Patrick Reed bests Jordan Spieth in battle of friends at WGC-Dell Match Play

American Matt Kuchar drills electric hole-in-one on par-3 seventh in Round 3 win


AUSTIN — Patrick Reed decided to putt from the fringe. It ended with a slam dunk in the hole and a friendly handshake. 

The outgoing Reed beat friend and Ryder Cup partner Jordan Spieth 2-and-1 on Friday, draining a putt from just off the green on the par-3 17th to move on to the Round of 16 at the WGC-Dell Match Play. 

“I was just thinking to myself, just get it to the hole,” Reed said. “Worst case scenario, you have an uphill putt coming back. Just kind of the range I had, I'm sitting there thinking two putts to win the match. Just happened to be the perfect line. Thank God because that thing was moving.”

Reed will face off with Alex Noren, who beat Tony Finau 1 up thanks to a birdie on the 17th hole, beginning at 8:25 a.m. on Saturday. 

Spieth opened with back-to-back double bogeys and Rood took advantage, jumping out to a two-hole lead. The former Longhorn birdied the par-4 fifth and par-4 ninth to get within one both times. 

He stuck his approach to within two feet of the hole on the par-4 10th and birdied to even the match. 

“I felt I was very cool today, especially given the start,” Spieth said. “It wasn't necessarily because it was Patrick. We certainly have familiarity, but neither one of us played great golf today. One of us played just a little bit better. 

“But I had great control of my emotions, I felt like. I was positive at times where I could have gone the other way and have in the past.”

Reed won the following hole to retake the lead for good. He took control of the match at the par-4 13th, slamming his approach to two feet and making the birdie putt. Spieth two-putted for par. 

“I feel like did momentum for most of the front nine,” Reed said. “I felt like the momentum switched his way. To go ahead and win No. 11 and to kind of capitalize on No. 13 like that, I felt like from that point on all the momentum was in my favor.”

The duo made a name for themselves at the 2016 Ryder Cup, teaming up to help the U.S beat the Europeans. Reed won his first PGA Tour tournament by beating Spieth in a playoff in 2013. Spieth returns the favor in 2015 in a playoff win over Reed and Sean O’Hair.

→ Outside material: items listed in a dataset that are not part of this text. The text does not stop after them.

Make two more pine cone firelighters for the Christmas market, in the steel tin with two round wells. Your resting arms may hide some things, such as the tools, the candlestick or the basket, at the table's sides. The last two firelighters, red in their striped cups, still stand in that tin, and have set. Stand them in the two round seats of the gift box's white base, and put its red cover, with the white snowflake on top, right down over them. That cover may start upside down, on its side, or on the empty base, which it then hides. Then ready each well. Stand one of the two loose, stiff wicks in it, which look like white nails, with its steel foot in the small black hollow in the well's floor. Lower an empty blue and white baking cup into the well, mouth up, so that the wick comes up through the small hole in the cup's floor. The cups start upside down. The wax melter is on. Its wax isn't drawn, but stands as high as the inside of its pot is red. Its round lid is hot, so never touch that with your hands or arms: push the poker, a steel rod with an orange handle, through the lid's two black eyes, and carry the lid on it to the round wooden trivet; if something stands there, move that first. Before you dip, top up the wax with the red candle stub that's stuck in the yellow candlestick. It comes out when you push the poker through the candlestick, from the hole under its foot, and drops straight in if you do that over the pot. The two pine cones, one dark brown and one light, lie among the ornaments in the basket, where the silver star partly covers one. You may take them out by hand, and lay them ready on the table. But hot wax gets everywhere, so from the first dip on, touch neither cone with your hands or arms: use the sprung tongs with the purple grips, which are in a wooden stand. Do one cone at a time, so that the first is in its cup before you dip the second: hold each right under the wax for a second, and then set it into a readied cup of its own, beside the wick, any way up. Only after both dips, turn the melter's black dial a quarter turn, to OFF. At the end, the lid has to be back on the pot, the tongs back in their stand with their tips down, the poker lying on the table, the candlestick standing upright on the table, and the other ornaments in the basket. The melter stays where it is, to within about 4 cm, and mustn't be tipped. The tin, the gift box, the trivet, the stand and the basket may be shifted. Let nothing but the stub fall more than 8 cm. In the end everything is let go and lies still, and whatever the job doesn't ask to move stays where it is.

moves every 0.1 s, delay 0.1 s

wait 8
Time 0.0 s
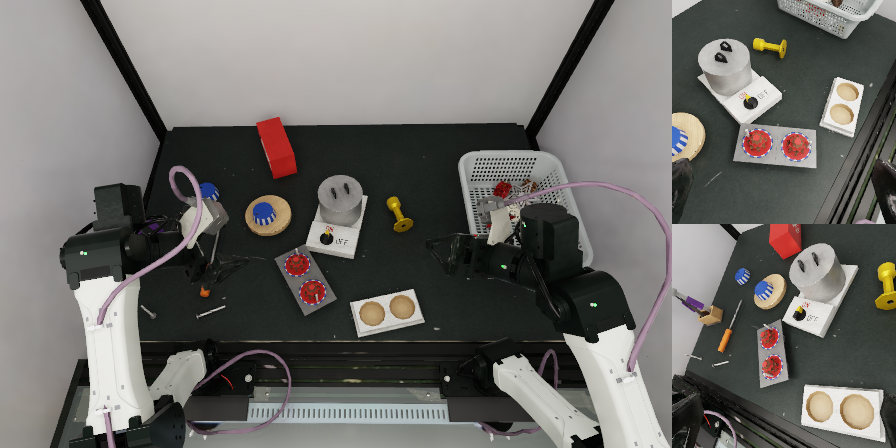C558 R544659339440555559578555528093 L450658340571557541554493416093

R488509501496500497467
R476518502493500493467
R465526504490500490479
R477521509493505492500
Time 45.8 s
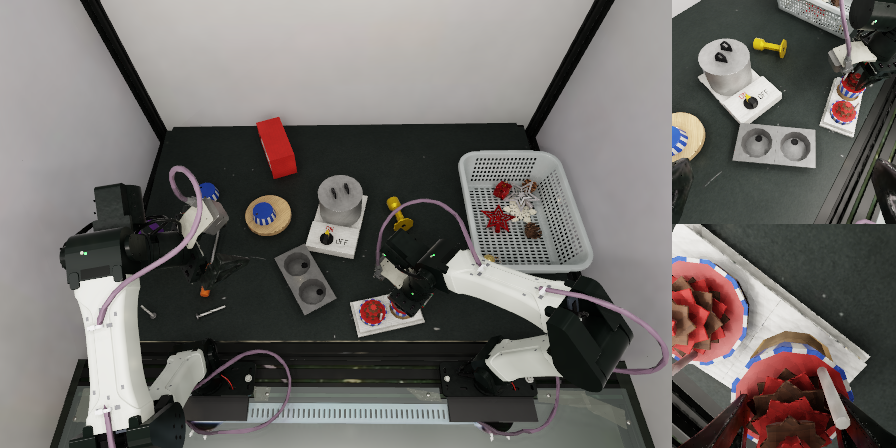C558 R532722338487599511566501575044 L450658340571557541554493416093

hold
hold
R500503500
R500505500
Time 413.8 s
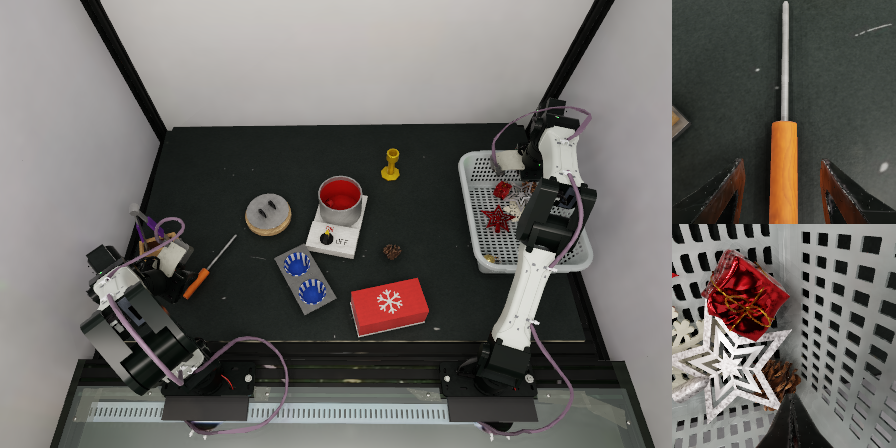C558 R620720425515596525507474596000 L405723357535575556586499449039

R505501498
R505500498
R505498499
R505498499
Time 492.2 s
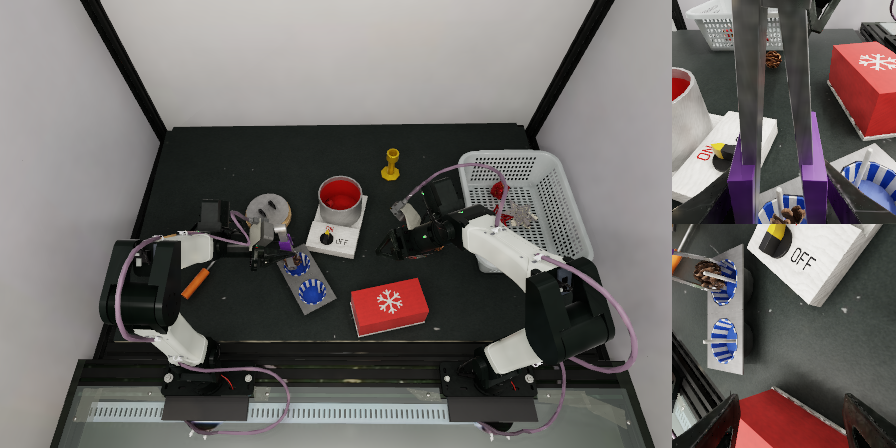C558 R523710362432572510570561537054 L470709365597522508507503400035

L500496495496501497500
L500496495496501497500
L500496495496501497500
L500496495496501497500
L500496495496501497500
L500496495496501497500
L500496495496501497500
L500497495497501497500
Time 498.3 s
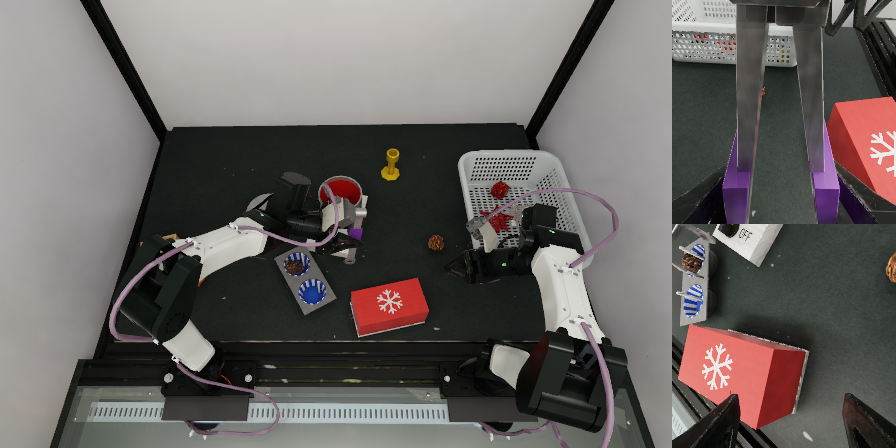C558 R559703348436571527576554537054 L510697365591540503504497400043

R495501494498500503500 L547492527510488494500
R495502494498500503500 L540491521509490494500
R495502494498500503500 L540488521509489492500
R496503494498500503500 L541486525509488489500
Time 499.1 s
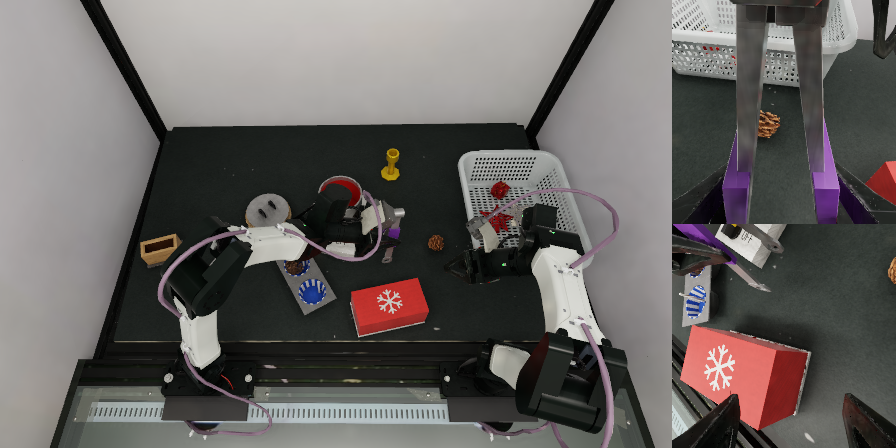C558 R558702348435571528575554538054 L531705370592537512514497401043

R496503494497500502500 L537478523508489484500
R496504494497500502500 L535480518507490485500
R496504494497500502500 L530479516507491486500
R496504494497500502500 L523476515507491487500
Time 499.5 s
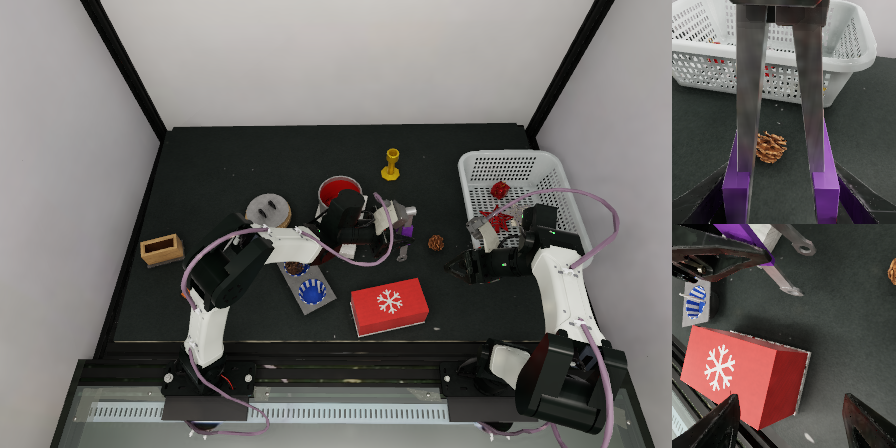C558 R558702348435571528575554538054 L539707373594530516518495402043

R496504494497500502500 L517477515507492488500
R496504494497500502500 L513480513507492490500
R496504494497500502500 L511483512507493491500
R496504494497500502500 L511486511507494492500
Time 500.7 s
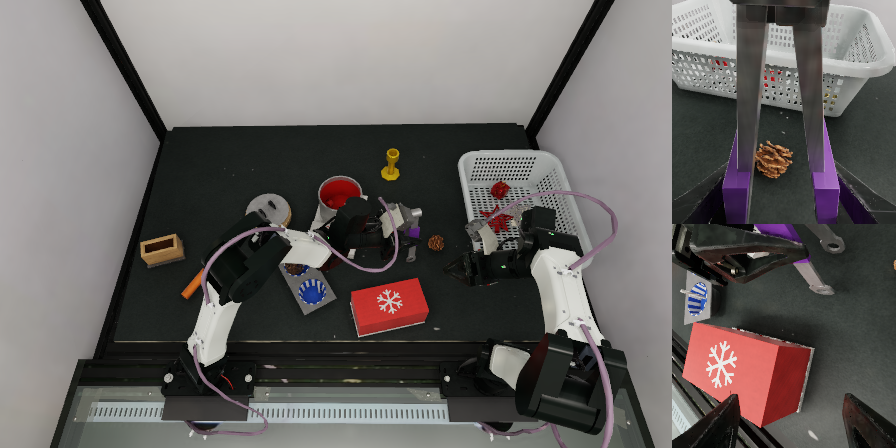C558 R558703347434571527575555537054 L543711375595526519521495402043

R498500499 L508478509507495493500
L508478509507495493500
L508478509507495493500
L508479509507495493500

“I don't think it would have been that tough to beat me today,” Spieth said. “I just didn't have a really good day. You know, sometimes that happens. I just got a little off. Patrick is a great competitor. I felt like I fought hard around the middle of that match and then I just didn't quite have it today.”

Reed is one of seven players to win all three round-robin matches, joining Kiradech Aphibarnrat, Sergio Garcia, Charles Howell III, Noren, Ian Poulter and Justin Thomas.

Defending WGC-Dell Match Play champion Dustin Johnson and runner-up Jon Rahm both will not advance after a combined 0-5-1 record in group play, with Rahm accounting for the half-point.

Spieth and Reed have been paid together 12 times between the Presidents Cup and Ryder Cup and have an 8-1-3 record as a pair. Friday’s excitement level lives up to expectations. 

“Of course it was exciting to play Jordan,” Reed said. “Really I think no matter who you are playing when it's a literally a winner-move-on format, you are going to get excited about it. It was just one of those days that with how the conditions weren’t fun. There's going to be just who doesn't make some mistakes, who's able to grind out some pars and maybe make a birdie here or there.”

While Spieth and Reed stole the headlines, Matt Kuchar had the shot of the day. 

The American’s shot on the 201-yard, par-3 seventh bounced a couple times in from the pin on the right side of the green and snuck in for a hole-in-one. Kuchar won the match against Ross Fisher and the group and will face off with Kevin Kisner at 8:47 a.m. in the Round of 16. 

“When I hit the ball, I knew it was a good line and had potential to be close for a good-looking birdie,” Kuchar said. “As it kept rolling, it kept getting closer and closer and finally it disappeared. And it was fun to be up at elevation and see the ball the entire way and see it disappear. That's always a special thing in the game of golf.”